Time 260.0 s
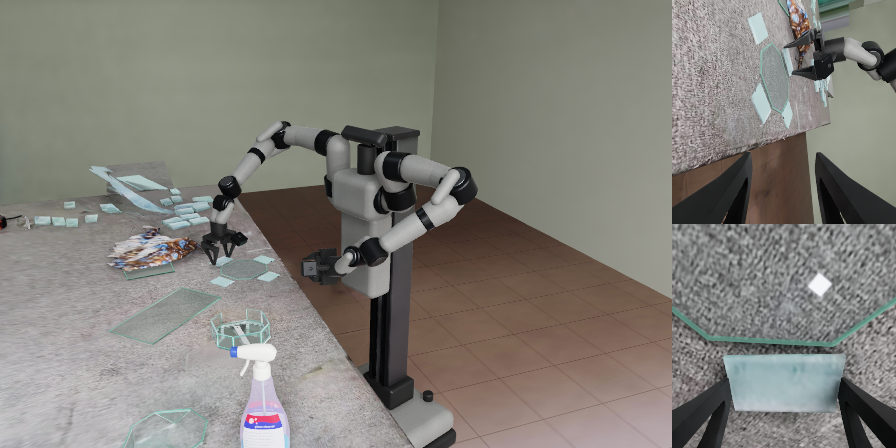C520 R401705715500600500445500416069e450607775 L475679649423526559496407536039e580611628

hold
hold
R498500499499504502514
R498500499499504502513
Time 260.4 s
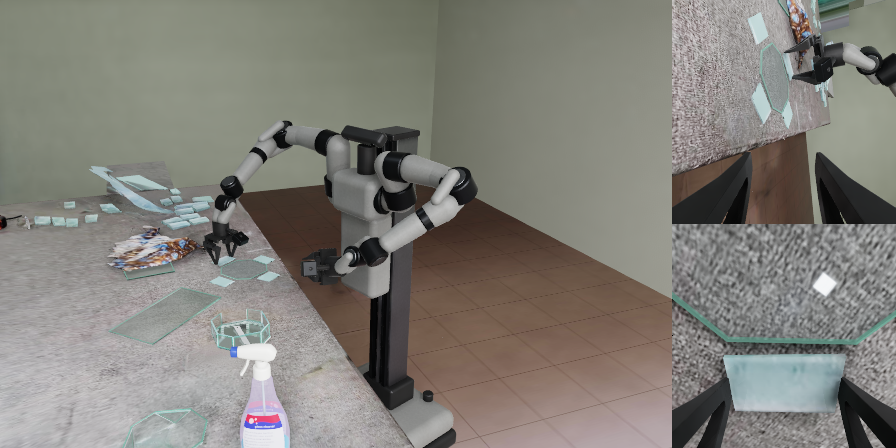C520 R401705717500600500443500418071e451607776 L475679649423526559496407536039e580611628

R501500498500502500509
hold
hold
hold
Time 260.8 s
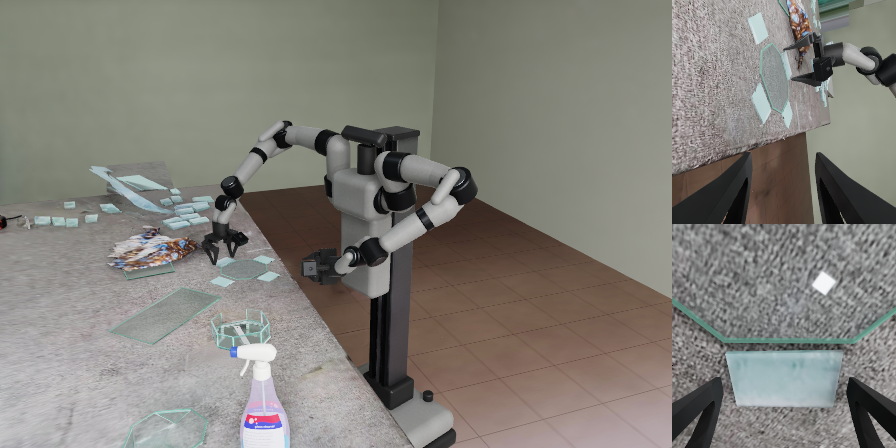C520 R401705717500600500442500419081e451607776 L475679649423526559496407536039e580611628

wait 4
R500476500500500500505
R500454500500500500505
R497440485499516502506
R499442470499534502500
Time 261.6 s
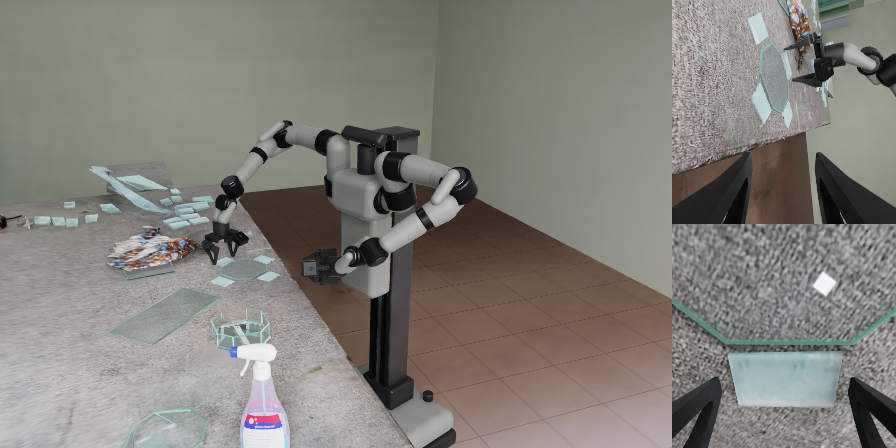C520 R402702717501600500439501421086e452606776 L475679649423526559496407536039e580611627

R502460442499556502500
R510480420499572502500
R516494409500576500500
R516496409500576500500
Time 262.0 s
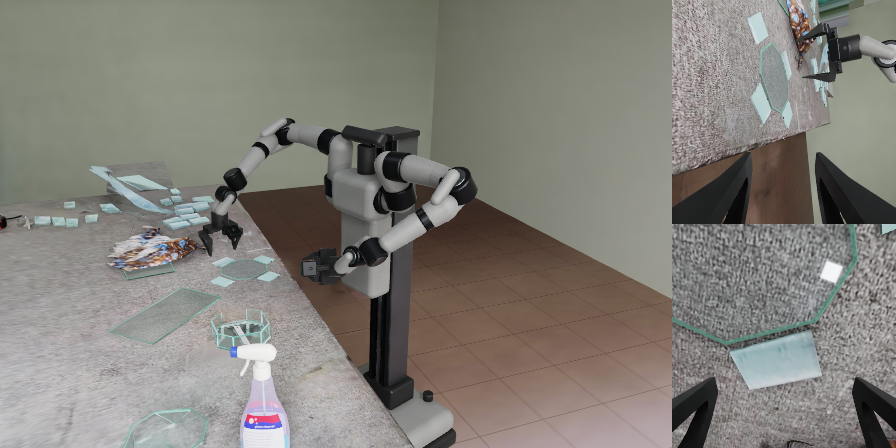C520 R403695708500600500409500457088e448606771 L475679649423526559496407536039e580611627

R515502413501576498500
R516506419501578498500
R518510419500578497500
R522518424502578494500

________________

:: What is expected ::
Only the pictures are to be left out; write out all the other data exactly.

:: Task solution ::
Time 260.0 s
C520 R401705715500600500445500416069e450607775 L475679649423526559496407536039e580611628

hold
hold
R498500499499504502514
R498500499499504502513
Time 260.4 s
C520 R401705717500600500443500418071e451607776 L475679649423526559496407536039e580611628

R501500498500502500509
hold
hold
hold
Time 260.8 s
C520 R401705717500600500442500419081e451607776 L475679649423526559496407536039e580611628

wait 4
R500476500500500500505
R500454500500500500505
R497440485499516502506
R499442470499534502500
Time 261.6 s
C520 R402702717501600500439501421086e452606776 L475679649423526559496407536039e580611627

R502460442499556502500
R510480420499572502500
R516494409500576500500
R516496409500576500500
Time 262.0 s
C520 R403695708500600500409500457088e448606771 L475679649423526559496407536039e580611627

R515502413501576498500
R516506419501578498500
R518510419500578497500
R522518424502578494500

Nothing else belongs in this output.